Best design approach for creating Immutable Class


I am reading about the specific guidelines that needs to be followed while creating Immutable Class in Effective Java.

I read that In Immutable class method should not allowed to be overridden otherwise overridden method may change the behaviour of method. Following are the design approaches available in java to solve this problem :-

  1. We can mark class final but as per my understanding, it has a one disadvantage that it makes the class inextensible.

  2. Secondly is to make individual methods final but I can not get other disadvantage besides that we need to individually mark each method as final in order to prevent overridding.

  3. As per book,better approach is to make the constructor private or package-private and provide public static factory method for creating object.

My question is: Even if we include private or default constructor in the class, it cannot be extended anymore in same package (in other package in case of package-private constructor), it has a same problem which the first one had. How is it considered as the better approach than the previous ones?


Solution

  • Providing a static factory method gives you room to implement the Flyweight Pattern.

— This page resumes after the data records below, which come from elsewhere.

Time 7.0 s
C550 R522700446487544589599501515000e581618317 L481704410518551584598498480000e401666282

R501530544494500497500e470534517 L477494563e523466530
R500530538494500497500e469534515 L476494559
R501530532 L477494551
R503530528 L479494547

    They're stating that you should hide the possibility of creating a new object using a constructor, and should rather make a call to a method which checks if an object with similar state exists in the "object pool" (a map filled with objects waiting to be re-used). Not re-using immutable objects is a waste of memory; this is why String literals are encouraged, and new String() is shunned (unless needed).

    class ImmutableType {
        private static final Map<Definition, ImmutableType> POOL = new HashMap<>();
    
        private final Definition definition;
    
        private ImmutableType(Definition def) {
             definition = def;
        }
    
        public static ImmutableType get(Definition def) {
             if(POOL.contains(def))
                  return POOL.get(def);
            else {
                  ImmutableType obj = new ImmutableType(def);
                  POOL.put(def, obj);
    
                  return obj;
            }
        }
    }
    

    Definition stores the state of the ImmutableType. If a type with the same definition already exists in the pool, then re-use it. Otherwise, create it, add it to the pool then return it as the value.

    As for the statement about marking the class final, immutable types should not be extensible in the first place (to avoid possibly modifying behavior). Marking every method final is just crazy for immutable classes.